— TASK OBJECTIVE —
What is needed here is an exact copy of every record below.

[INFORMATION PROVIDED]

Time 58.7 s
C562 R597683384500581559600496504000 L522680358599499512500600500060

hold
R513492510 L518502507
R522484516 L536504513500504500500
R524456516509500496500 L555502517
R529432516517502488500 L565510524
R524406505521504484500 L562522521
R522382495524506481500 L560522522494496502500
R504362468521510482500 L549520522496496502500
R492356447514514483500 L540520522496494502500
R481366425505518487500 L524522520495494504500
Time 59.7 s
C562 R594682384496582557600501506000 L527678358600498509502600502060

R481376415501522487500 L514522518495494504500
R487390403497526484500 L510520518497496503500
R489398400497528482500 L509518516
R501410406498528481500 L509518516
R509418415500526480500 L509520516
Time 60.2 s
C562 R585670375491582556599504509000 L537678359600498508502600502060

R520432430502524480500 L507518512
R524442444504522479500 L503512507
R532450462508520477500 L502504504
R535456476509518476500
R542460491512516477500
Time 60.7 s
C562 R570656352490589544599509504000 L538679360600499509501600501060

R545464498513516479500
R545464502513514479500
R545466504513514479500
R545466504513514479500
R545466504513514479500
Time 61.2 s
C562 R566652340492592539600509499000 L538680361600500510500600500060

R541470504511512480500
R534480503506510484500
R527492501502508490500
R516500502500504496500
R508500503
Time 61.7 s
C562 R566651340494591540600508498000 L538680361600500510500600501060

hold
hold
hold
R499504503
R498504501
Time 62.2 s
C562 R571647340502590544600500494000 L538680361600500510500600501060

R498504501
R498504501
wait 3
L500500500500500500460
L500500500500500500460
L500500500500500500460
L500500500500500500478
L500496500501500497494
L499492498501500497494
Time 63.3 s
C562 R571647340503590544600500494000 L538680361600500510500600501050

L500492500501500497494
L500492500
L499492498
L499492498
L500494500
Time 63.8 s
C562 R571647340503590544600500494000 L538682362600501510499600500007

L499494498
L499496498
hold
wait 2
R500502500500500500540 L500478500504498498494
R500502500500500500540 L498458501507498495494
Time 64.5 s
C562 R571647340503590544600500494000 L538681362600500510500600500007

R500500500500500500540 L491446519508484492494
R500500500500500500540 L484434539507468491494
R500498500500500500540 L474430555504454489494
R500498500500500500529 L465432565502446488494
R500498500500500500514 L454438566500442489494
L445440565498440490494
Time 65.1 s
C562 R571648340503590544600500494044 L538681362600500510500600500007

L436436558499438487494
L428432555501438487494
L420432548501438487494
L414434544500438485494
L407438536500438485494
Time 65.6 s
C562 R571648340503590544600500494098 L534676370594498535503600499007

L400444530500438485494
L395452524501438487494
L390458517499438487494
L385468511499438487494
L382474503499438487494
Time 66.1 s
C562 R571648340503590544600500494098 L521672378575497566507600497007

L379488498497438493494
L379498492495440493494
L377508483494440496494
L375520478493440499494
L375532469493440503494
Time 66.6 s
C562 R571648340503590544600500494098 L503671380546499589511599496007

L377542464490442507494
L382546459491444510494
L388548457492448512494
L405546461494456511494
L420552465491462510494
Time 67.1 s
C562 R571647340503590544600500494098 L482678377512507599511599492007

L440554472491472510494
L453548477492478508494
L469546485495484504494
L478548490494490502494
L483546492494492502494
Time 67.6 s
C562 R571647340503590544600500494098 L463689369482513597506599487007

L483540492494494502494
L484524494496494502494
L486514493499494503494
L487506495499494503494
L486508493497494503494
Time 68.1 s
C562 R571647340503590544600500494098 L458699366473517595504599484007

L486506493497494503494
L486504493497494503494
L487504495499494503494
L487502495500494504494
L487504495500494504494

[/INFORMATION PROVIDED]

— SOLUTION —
Time 58.7 s
C562 R597683384500581559600496504000 L522680358599499512500600500060

hold
R513492510 L518502507
R522484516 L536504513500504500500
R524456516509500496500 L555502517
R529432516517502488500 L565510524
R524406505521504484500 L562522521
R522382495524506481500 L560522522494496502500
R504362468521510482500 L549520522496496502500
R492356447514514483500 L540520522496494502500
R481366425505518487500 L524522520495494504500
Time 59.7 s
C562 R594682384496582557600501506000 L527678358600498509502600502060

R481376415501522487500 L514522518495494504500
R487390403497526484500 L510520518497496503500
R489398400497528482500 L509518516
R501410406498528481500 L509518516
R509418415500526480500 L509520516
Time 60.2 s
C562 R585670375491582556599504509000 L537678359600498508502600502060

R520432430502524480500 L507518512
R524442444504522479500 L503512507
R532450462508520477500 L502504504
R535456476509518476500
R542460491512516477500
Time 60.7 s
C562 R570656352490589544599509504000 L538679360600499509501600501060

R545464498513516479500
R545464502513514479500
R545466504513514479500
R545466504513514479500
R545466504513514479500
Time 61.2 s
C562 R566652340492592539600509499000 L538680361600500510500600500060

R541470504511512480500
R534480503506510484500
R527492501502508490500
R516500502500504496500
R508500503
Time 61.7 s
C562 R566651340494591540600508498000 L538680361600500510500600501060

hold
hold
hold
R499504503
R498504501
Time 62.2 s
C562 R571647340502590544600500494000 L538680361600500510500600501060

R498504501
R498504501
wait 3
L500500500500500500460
L500500500500500500460
L500500500500500500460
L500500500500500500478
L500496500501500497494
L499492498501500497494
Time 63.3 s
C562 R571647340503590544600500494000 L538680361600500510500600501050

L500492500501500497494
L500492500
L499492498
L499492498
L500494500
Time 63.8 s
C562 R571647340503590544600500494000 L538682362600501510499600500007

L499494498
L499496498
hold
wait 2
R500502500500500500540 L500478500504498498494
R500502500500500500540 L498458501507498495494
Time 64.5 s
C562 R571647340503590544600500494000 L538681362600500510500600500007

R500500500500500500540 L491446519508484492494
R500500500500500500540 L484434539507468491494
R500498500500500500540 L474430555504454489494
R500498500500500500529 L465432565502446488494
R500498500500500500514 L454438566500442489494
L445440565498440490494
Time 65.1 s
C562 R571648340503590544600500494044 L538681362600500510500600500007

L436436558499438487494
L428432555501438487494
L420432548501438487494
L414434544500438485494
L407438536500438485494
Time 65.6 s
C562 R571648340503590544600500494098 L534676370594498535503600499007

L400444530500438485494
L395452524501438487494
L390458517499438487494
L385468511499438487494
L382474503499438487494
Time 66.1 s
C562 R571648340503590544600500494098 L521672378575497566507600497007

L379488498497438493494
L379498492495440493494
L377508483494440496494
L375520478493440499494
L375532469493440503494
Time 66.6 s
C562 R571648340503590544600500494098 L503671380546499589511599496007

L377542464490442507494
L382546459491444510494
L388548457492448512494
L405546461494456511494
L420552465491462510494
Time 67.1 s
C562 R571647340503590544600500494098 L482678377512507599511599492007

L440554472491472510494
L453548477492478508494
L469546485495484504494
L478548490494490502494
L483546492494492502494
Time 67.6 s
C562 R571647340503590544600500494098 L463689369482513597506599487007

L483540492494494502494
L484524494496494502494
L486514493499494503494
L487506495499494503494
L486508493497494503494
Time 68.1 s
C562 R571647340503590544600500494098 L458699366473517595504599484007

L486506493497494503494
L486504493497494503494
L487504495499494503494
L487502495500494504494
L487504495500494504494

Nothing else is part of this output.